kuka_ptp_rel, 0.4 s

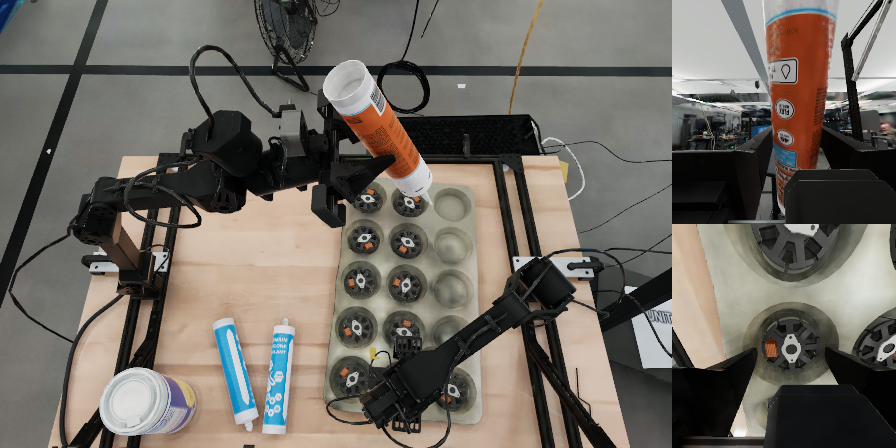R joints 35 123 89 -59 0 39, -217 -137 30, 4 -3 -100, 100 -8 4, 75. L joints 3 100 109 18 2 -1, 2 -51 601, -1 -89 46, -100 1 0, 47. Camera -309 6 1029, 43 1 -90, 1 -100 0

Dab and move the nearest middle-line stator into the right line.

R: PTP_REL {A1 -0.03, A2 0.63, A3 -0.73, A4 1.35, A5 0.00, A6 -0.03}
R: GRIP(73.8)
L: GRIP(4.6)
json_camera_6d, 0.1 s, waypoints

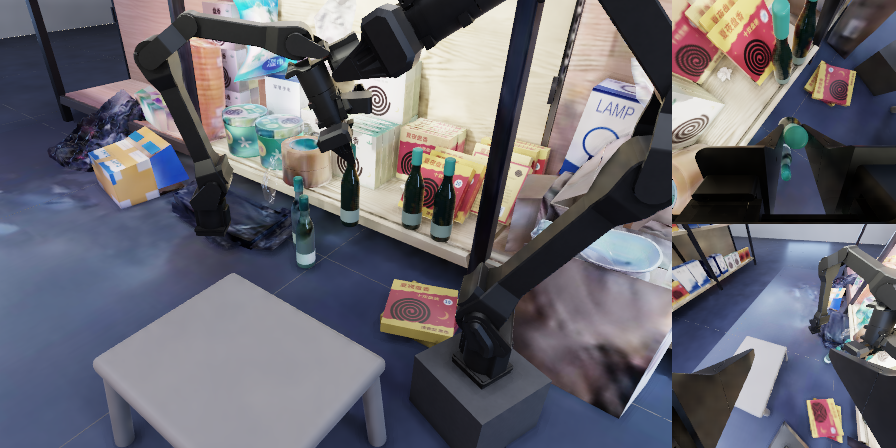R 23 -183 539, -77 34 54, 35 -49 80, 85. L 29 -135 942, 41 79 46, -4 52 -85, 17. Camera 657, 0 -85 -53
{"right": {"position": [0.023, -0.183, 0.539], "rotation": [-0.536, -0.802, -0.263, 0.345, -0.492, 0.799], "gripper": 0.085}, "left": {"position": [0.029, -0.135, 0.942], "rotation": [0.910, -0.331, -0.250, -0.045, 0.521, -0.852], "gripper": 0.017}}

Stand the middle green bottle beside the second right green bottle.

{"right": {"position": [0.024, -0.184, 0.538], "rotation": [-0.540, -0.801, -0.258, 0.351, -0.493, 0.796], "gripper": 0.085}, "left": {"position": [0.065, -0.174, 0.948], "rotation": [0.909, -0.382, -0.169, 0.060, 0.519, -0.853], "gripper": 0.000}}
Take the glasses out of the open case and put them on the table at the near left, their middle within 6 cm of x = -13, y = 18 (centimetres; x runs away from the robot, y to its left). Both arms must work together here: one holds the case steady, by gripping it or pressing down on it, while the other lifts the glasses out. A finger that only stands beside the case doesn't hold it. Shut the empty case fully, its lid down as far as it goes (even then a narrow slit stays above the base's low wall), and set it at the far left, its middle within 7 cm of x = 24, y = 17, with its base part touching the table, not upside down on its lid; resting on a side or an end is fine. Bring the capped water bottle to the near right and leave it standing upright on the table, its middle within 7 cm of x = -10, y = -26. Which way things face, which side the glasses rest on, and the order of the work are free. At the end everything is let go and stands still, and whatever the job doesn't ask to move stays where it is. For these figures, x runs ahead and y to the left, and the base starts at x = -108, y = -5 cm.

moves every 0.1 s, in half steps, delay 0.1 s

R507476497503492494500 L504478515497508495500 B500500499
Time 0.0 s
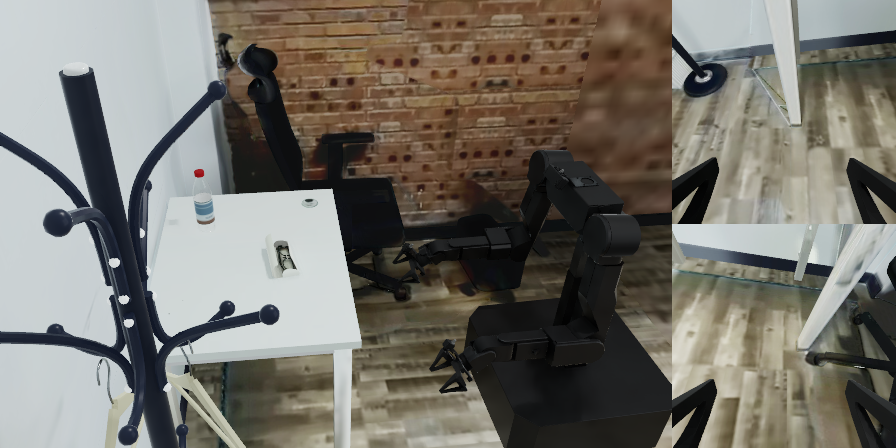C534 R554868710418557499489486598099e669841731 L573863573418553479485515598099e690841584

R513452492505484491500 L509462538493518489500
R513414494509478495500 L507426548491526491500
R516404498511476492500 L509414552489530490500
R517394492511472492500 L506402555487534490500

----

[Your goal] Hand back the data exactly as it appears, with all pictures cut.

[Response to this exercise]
kuka_ptp_rel, 0.4 s

R joints 35 123 89 -59 0 39, -217 -137 30, 4 -3 -100, 100 -8 4, 75. L joints 3 100 109 18 2 -1, 2 -51 601, -1 -89 46, -100 1 0, 47. Camera -309 6 1029, 43 1 -90, 1 -100 0

Dab and move the nearest middle-line stator into the right line.

R: PTP_REL {A1 -0.03, A2 0.63, A3 -0.73, A4 1.35, A5 0.00, A6 -0.03}
R: GRIP(73.8)
L: GRIP(4.6)
json_camera_6d, 0.1 s, waypoints

R 23 -183 539, -77 34 54, 35 -49 80, 85. L 29 -135 942, 41 79 46, -4 52 -85, 17. Camera 657, 0 -85 -53
{"right": {"position": [0.023, -0.183, 0.539], "rotation": [-0.536, -0.802, -0.263, 0.345, -0.492, 0.799], "gripper": 0.085}, "left": {"position": [0.029, -0.135, 0.942], "rotation": [0.910, -0.331, -0.250, -0.045, 0.521, -0.852], "gripper": 0.017}}

Stand the middle green bottle beside the second right green bottle.

{"right": {"position": [0.024, -0.184, 0.538], "rotation": [-0.540, -0.801, -0.258, 0.351, -0.493, 0.796], "gripper": 0.085}, "left": {"position": [0.065, -0.174, 0.948], "rotation": [0.909, -0.382, -0.169, 0.060, 0.519, -0.853], "gripper": 0.000}}
Take the glasses out of the open case and put them on the table at the near left, their middle within 6 cm of x = -13, y = 18 (centimetres; x runs away from the robot, y to its left). Both arms must work together here: one holds the case steady, by gripping it or pressing down on it, while the other lifts the glasses out. A finger that only stands beside the case doesn't hold it. Shut the empty case fully, its lid down as far as it goes (even then a narrow slit stays above the base's low wall), and set it at the far left, its middle within 7 cm of x = 24, y = 17, with its base part touching the table, not upside down on its lid; resting on a side or an end is fine. Bring the capped water bottle to the near right and leave it standing upright on the table, its middle within 7 cm of x = -10, y = -26. Which way things face, which side the glasses rest on, and the order of the work are free. At the end everything is let go and stands still, and whatever the job doesn't ask to move stays where it is. For these figures, x runs ahead and y to the left, and the base starts at x = -108, y = -5 cm.

moves every 0.1 s, in half steps, delay 0.1 s

R507476497503492494500 L504478515497508495500 B500500499
Time 0.0 s
C534 R554868710418557499489486598099e669841731 L573863573418553479485515598099e690841584

R513452492505484491500 L509462538493518489500
R513414494509478495500 L507426548491526491500
R516404498511476492500 L509414552489530490500
R517394492511472492500 L506402555487534490500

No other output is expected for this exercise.